Associate Professor New Jersey Institute of Technology Newark, New Jersey, United States
Introduction:: Self-assembling peptide hydrogels (SAPH) are a class of injectable scaffolds that present a paradigm in drug development and biomaterials 1, 2, 3. Facile self-assembly of monomeric/ multimeric constituents result in high epitope presentation of biological signals. Persistent signaling, in situ bolus delivery and demonstrable modification to actuate specific biological responses allowing development of novel classes of biomaterials that behave as scaffolds and drugs. Building on initial work in cholesterol metabolism and presentation of a PCSK-9 inhibitory peptide on SAP scaffolds, we have expanded our milieu of applications and a significantly deeper understanding of in silico peptide design to in vivo efficacy studies. This platform has been investigated and will be discussed for:
Tissue regeneration/ revascularization
Drug delivery
IGF driven diabetic fracture healing
COVID therapeutics
We additionally will describe entrepreneurship and innovation helping bridge the gap between academia, industry and clinical medicine.

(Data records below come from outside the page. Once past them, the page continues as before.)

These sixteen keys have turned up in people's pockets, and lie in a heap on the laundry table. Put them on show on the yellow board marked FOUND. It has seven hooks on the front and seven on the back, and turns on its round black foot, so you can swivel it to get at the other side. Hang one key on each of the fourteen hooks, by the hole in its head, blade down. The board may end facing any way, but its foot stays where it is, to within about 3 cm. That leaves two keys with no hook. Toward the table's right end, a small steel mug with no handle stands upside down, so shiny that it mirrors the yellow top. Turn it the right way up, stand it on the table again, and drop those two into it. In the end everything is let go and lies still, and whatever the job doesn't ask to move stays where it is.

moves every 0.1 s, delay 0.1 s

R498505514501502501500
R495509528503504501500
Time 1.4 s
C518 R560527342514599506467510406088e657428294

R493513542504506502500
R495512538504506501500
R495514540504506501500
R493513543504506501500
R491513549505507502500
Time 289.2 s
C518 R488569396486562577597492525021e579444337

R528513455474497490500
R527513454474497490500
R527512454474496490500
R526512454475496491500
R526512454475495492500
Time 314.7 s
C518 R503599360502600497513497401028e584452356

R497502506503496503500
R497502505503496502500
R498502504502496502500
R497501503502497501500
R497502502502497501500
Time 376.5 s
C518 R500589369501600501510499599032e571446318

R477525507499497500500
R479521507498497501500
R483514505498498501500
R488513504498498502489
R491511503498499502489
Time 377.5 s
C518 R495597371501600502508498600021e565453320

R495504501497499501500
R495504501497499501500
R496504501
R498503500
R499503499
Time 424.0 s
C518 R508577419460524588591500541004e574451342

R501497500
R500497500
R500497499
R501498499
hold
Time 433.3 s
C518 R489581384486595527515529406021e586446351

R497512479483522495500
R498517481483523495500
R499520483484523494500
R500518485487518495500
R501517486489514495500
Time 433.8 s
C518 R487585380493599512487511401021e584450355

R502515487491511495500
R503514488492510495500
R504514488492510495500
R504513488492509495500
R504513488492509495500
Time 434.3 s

Materials and Methods:: Our work in novel peptide-drug-biomaterial developments begins with rationalized peptide design based on canonical receptor-ligand interactions. Candidate peptides are design for improved stability using macrocyclization and D-peptides. Peptides are synthesized and characterized for supramolecular self-assembly of nM-mM aqueous formulated hydrogels in 1x PBS / saline. Peptides are then tested for in vitro and in vivo safety and efficacy using a number of mammalian cell and animal models, Figure 1.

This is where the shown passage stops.